ZViz isolates a container workload with five layers of kernel-level enforcement. This page states the trust boundary explicitly so users can decide whether the guarantees match their deployment.

Trusted computing base

Component Why it is trusted
Host kernel All enforcement primitives run in it; a kernel CVE that escapes seccomp/Landlock/namespace isolation defeats every container runtime equally. ZViz reduces but does not eliminate the host kernel surface reachable from inside a container (docs/architecture/comparison.md for the measured number).
ZViz parent supervisor process Sets up the cgroup, writes the user namespace's uid/gid maps, applies Landlock and seccomp in the child before execve. Compromise of the parent before the child enters the sandbox is fatal to isolation.
In-kernel BPF interpreter Evaluates the seccomp filter; assumed correct.
The broker process (when a profile configures one) Mediates argument-sensitive syscalls. The default profile ships with an empty broker set, so most deployments do not need to trust a userspace broker at all.

Attacker capabilities

The container workload is untrusted. The attacker model is:

  • Arbitrary code execution as container-root inside the user namespace (mapped to the invoking user on the host).
  • May issue any syscall, open any path the policy permits, and deliberately probe for escape primitives.
  • Cannot inject code into the parent supervisor or alter the BPF program after execve (NO_NEW_PRIVS plus the irrevocable landlock_restrict_self enforce this).
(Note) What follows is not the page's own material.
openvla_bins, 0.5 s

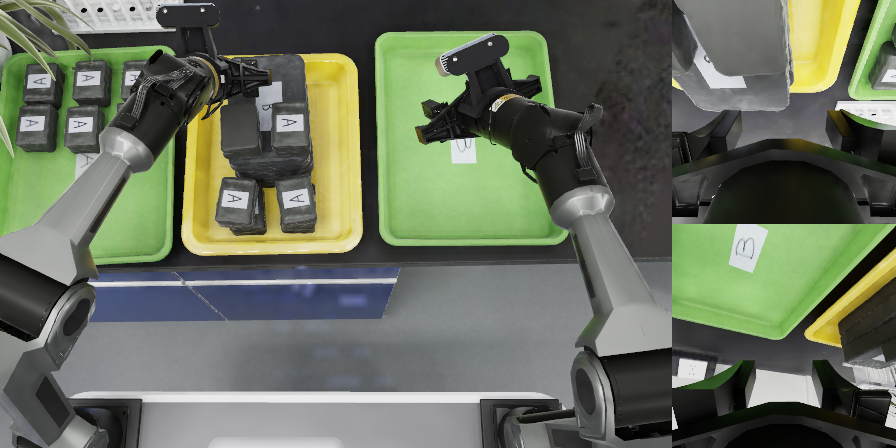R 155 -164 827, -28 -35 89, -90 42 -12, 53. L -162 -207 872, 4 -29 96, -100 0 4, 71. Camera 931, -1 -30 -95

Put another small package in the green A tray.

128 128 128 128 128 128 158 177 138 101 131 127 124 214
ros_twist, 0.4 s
We do not assume the workload is benign or buggy. The security evaluation in the accompanying paper runs real escape payloads inside the runtime and records the kernel-level outcome.

In scope

  • Container escape via the syscall interface.
  • Capability escalation inside the namespace.
  • Filesystem-access policy violation (paths not granted by Landlock or by an OCI mounts[] entry).
  • Network policy violation (socket-domain filtering blocks AF_PACKET/AF_NETLINK/etc. by default).
  • Resource exhaustion of the host (cgroup memory and pids limits).

Out of scope

The same boundary gVisor draws for its own model:

  • Hardware side channels and firmware attacks.
  • Supply-chain attacks on the runtime itself (a malicious ZViz binary is not a container-escape problem; verify the build).
  • Hypervisor escape (irrelevant; ZViz does not run a hypervisor).
  • Memory-primitive kernel CVEs that work through permitted syscalls (Dirty COW, Dirty Pipe). A syscall filter cannot block these; defending against them is the host kernel's job.

We do not assume the host kernel is bug-free. Instead the paper measures how much of it each runtime exposes, rather than asserting that the residual surface is safe.
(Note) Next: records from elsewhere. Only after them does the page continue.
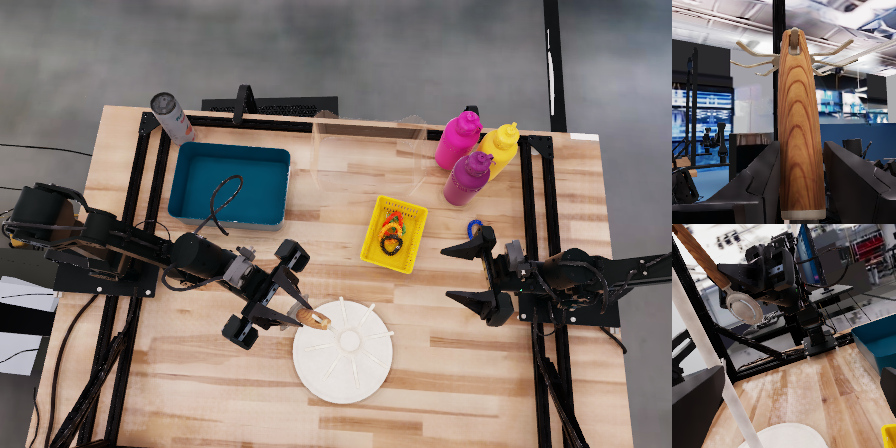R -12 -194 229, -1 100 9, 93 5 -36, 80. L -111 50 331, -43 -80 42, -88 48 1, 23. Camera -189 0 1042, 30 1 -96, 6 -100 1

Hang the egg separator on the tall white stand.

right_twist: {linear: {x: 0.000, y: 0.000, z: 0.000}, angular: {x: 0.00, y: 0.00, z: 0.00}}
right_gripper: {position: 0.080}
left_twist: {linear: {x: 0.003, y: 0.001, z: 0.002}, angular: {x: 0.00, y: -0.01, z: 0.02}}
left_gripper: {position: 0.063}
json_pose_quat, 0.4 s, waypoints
What changes if you opt into the broker

Enabling broker-mediated syscalls (e.g. path-restricted openat) adds the broker process to the TCB. Because SECCOMP_RET_USER_NOTIF dereferences pointer arguments in the target's address space, naive brokers are vulnerable to a time-of-check/time-of-use race. ZViz validates the notification id with SECCOMP_IOCTL_NOTIF_ID_VALID before acting; profiles that ship a broker should review this invariant.